GCP予算アラートをChatworkに通知する方法|Pub/SubとCloud Run Functions(第2世代)で自動化

GCP(Google Cloud)を利用していて一番怖いのは「いつの間にか予算を超えていた」という事態ですよね。標準のメール通知だと見逃しがちですが、普段使っているChatworkやLINEに通知が来れば安心です。 今回は、Pub/SubとCloud Run Functions(第2世代)を組み合わせて、予算状況を自動通知する仕組みを構築した際の備忘録をまとめます。


1. 全体の構成図

通知の流れは以下の通りです。

  1. Cloud Billing: 予算のしきい値を超えたらメッセージを発行
  2. Pub/Sub: メッセージを受け取り、後続の関数へ渡す
  3. Cloud Run Functions: Pythonでメッセージを加工し、Chatwork APIを叩く

2. 事前準備

通知先となるChatworkで以下の情報を取得しておきます。

  • APIトークン
  • 通知先のルームID

3. GCP側の設定手順

① Pub/Subトピックの作成

まず、予算アラートの中継点となるトピックを作成します。

  • GCPコンソールで「Pub/Sub」→「トピック」に移動し、任意のID(例:budget-alerts)で作成します。

② 予算アラートの設定

  • 「お支払い」→「予算とアラート」から、対象の予算設定を開きます。
  • 「アクション」セクションで、**「Pub/Sub トピックをこの予算に接続する」**にチェックを入れ、先ほど作ったトピックを選択します。

③ Cloud Run Functionsの作成

第2世代(Python 3.11以上推奨)で作成します。

  • トリガー: Cloud Pub/Sub
  • イベントの種類: google.cloud.pubsub.topic.v1.messagePublished
  • 認証: 「認証が必要」を選択
  • Ingress: 「すべてのトラフィックを許可」

4. 実装コード(Python)

ここが一番のハマりポイントでした。第2世代では引数が (cloud_event) の1つになります。また、初期化時に飛んでくる「0円」の通知を無視するロジックを入れています。

main.py

Python

import base64
import json
import requests

def notify_chatwork(cloud_event):
    try:
        # データのデコード
        data_wrapper = cloud_event.data
        if isinstance(data_wrapper, (str, bytes)):
            data_wrapper = json.loads(data_wrapper)
        
        pubsub_data = data_wrapper["message"]["data"]
        message_str = base64.b64decode(pubsub_data).decode("utf-8")
        budget_info = json.loads(message_str)
        
        # データの抽出
        cost = budget_info.get('costAmount', 0)
        budget = budget_info.get('budgetAmount', 0)
        currency = budget_info.get('currencyCode', 'JPY')
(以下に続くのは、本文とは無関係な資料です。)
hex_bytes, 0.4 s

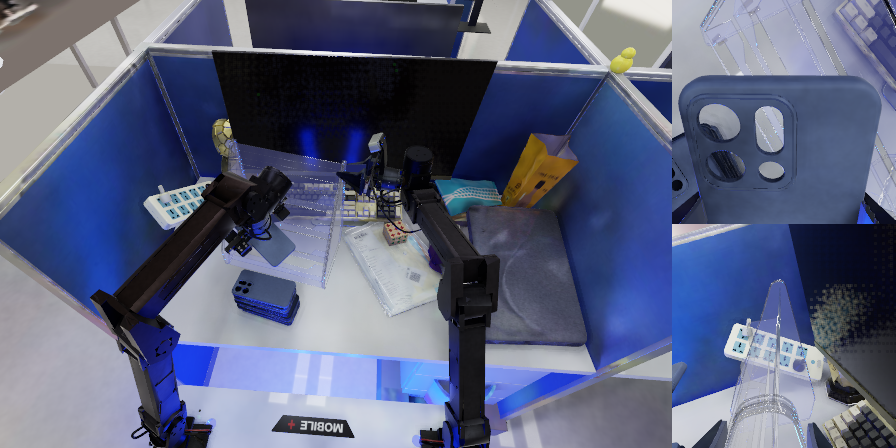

        # 利用額が 0 の場合はノイズになるのでスキップ
        if cost <= 0:
            return "Skipped: Cost is 0", 200
        
        # 通知メッセージ作成
        message = f"【GCP予算アラート】\n現在の利用額: {cost} {currency}\n予算設定額: {budget} {currency}"
        
        # Chatwork送信
        url = "https://api.chatwork.com/v2/rooms/【ルームID】/messages"
        headers = {"X-ChatWorkToken": "【APIトークン】"}
        params = {"body": message}
        
        res = requests.post(url, headers=headers, data=params)
        res.raise_for_status()
        
        return "OK", 200

    except Exception as e:
        print(f"Error detail: {e}")
        return f"Error: {e}", 500

requirements.txt

Plaintext

functions-framework==3.*
requests==2.31.0

5. ハマりポイントと解決策

構築中に遭遇したエラーとその対策です。

  • 403 Forbiddenエラー: Pub/Subサービスエージェントに「Cloud Run 起動元」の権限を付与する必要があります。IAM画面で「Google提供のロール付与を含める」にチェックを入れて設定しましょう。
  • NameError: name 'event’ is not defined: 第1世代のサンプルコードを参考にすると引数名でエラーになります。第2世代では cloud_event を使いましょう。
  • 通知が大量に来る: 予算設定直後などに0円の通知が複数来ることがあります。コード内で cost <= 0 の判定を入れることで解決しました。

まとめ

これでGCPの予算をリアルタイムに近い形で監視できるようになりました! 一度設定してしまえば、他のプロジェクトでも応用が効くのでおすすめです。